Customer support for the Hosted Service is a tricky issue. In-house customer support takes people-power and real dollars to pay people to respond to issues.
At the time of this writing, the Hosted Service is very small and composed primarily of users with OSAF. There is an emergency ticket system available, and multiple people will be paged 24x7 if an emergency ticket is submitted. Most outages of the *-demo servers are noticed and generate an alert (though not necessarily a page). This ticket system is maintained by KEI IT and the addresses are available to staff only, not end-users at this time.
When there are enough servers and customer support request to support 3-4 full time staff members in operations, the situation will be relatively clear: the system will be closely monitored 24x7, there will also be a 24x7 escalation channel, and there will be full-time people whose job it is to answer customer support emails.
Between now and 4 full-time staff, the support question is less clear. There are three tactics in use to address this "bridge" period.
- Leverage KEI IT services and place as many servers as possible under primary responsibility of KEI IT support
- GNi, our colocation provider, will be engaged at some point to provide systems-level monitoring and response 24x7. This will be a little rocky but may help improve response times and coverage with requiring in-house full-time hires.

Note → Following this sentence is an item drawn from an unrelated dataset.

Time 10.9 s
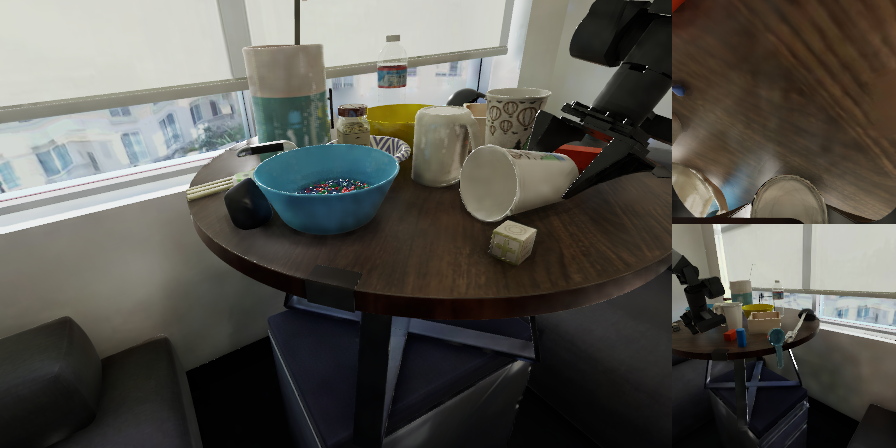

- We will be growth-driven. The plan is to get by with what support resources we have for now, and when the support load grows sufficient, at that point hire or outsource or take other action to bring the support hassle under control.
Beta rough guess
Here's a current-best shot at what's in the Hosted Service Beta:
- Cosmo: Supported, production instance of Cosmo provided to the public for free
- Load balancing: User data can be partitioned between physical databases and app servers can be added one-at-a-time to the app server pool
- Management dashboard: Web page with some core product metrics and graphs
- Email submission of items to collection
- Backups: Nightly copies of all data in system
- In-house NOC: Network Operations Center run almost-24x7 in-house between OSAF and KEI IT
- SSL: Not normally considered a feature, there's enough operational impact from SSL so as to want to plan towards it specifically
- Final branding: Right before Alpha, we'll be able to merge with the overall OSAF branding and move onto hopefully-final domain names before Alpha launch
- Mostly virtual hosting: The Alpha prototype will be built on top of virtual servers; by Alpha some servers will be set up as separate physical machines
- Load-tested cluster: The Alpha configuration will have been performance tested sufficiently to have a reasonable estimate of total capacity at Alpha launch
- Ticket tracker: A best-practice tool to help smooth time-consuming customer support emails
After Beta, these things would be added:
- Failover hardware: More layers of hardware can tolerate failure. It's not yet we'll have sufficient quantity of users to justify the expense of full hardware redundancy by Beta.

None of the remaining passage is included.